SecurityScorecard uses a continuous scanning cadence to assess a company’s digital footprint. Scanning runs continuously to enable faster detection and improve coverage of potential security issues, helping customers maintain a more up-to-date view of their security posture and cyber risk.
How scanning works
With continuous scanning enabled:
A company’s entire digital footprint is scanned on an ongoing basis
Scans target known assets in the footprint rather than using a broad IPv4 dragnet approach
The upgraded scanning infrastructure provides more precise and consistent coverage
This allows SecurityScorecard to detect changes in a company’s attack surface more quickly as assets and configurations evolve.
FAQs
Q. When do scans run?
There is no fixed scan time. Scanning runs continuously rather than on a set daily schedule.
Q. Are all issue types scanned on the same cadence?
Most issue types are scanned continuously, though scan frequency varies by issue type.
For details on how our scoring works, see our Scoring Methodology Whitepaper.
Q. Does continuous scanning result in more issue findings?
It can. Faster scanning increases the likelihood of detecting issues if they are present. Any newly detected issues appear in the platform under their respective issue types and can be reviewed in the History page for your scorecard.

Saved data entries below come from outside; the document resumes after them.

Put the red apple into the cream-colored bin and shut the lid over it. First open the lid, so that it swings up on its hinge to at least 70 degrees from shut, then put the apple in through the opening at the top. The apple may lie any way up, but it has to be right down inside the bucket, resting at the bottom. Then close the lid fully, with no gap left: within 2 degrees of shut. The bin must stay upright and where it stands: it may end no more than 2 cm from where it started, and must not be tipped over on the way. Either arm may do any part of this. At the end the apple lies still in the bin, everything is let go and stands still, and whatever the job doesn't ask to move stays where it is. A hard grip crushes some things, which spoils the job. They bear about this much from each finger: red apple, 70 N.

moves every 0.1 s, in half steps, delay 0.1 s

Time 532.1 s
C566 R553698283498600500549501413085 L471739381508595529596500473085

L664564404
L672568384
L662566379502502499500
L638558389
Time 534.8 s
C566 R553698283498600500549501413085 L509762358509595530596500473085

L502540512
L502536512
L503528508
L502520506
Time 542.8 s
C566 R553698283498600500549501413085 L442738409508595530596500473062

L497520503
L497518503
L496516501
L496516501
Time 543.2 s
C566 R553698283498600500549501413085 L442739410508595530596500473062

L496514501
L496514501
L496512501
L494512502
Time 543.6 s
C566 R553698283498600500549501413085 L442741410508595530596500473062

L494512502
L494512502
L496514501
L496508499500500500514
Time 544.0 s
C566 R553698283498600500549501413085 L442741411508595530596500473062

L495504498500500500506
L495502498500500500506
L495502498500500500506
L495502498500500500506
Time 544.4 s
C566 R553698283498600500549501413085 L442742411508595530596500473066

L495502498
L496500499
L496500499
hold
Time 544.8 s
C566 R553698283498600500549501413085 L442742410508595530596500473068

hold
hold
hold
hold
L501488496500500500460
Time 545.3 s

Q. Will SecurityScorecard scan and show more assets (IPs and domains) with this scanning cadence?
No. SecurityScorecard scans a company’s existing digital footprint to detect potential issue findings. The scanning cadence does not expand or add new assets to a scorecard.
A company’s digital footprint can change over time as assets are added or removed, and this change can be reviewed in the Attribution Log.
Q. Do scores update faster with this scanning cadence?
No. Score calculation timing remains the same. Main scorecards typically update within 2-3 days. For more information, see What is a Scoring Date?
Q. Does the scanning cadence impact issue decay periods?
No. Issue decay periods remain unchanged.
Q. Do custom scorecards use the same scanning cadence?
Yes, all scorecards are scanned using the same cadence.
Q. Does the scanning cadence increase load on customer web applications?
No, the scanning cadence does not increase load on customer environments.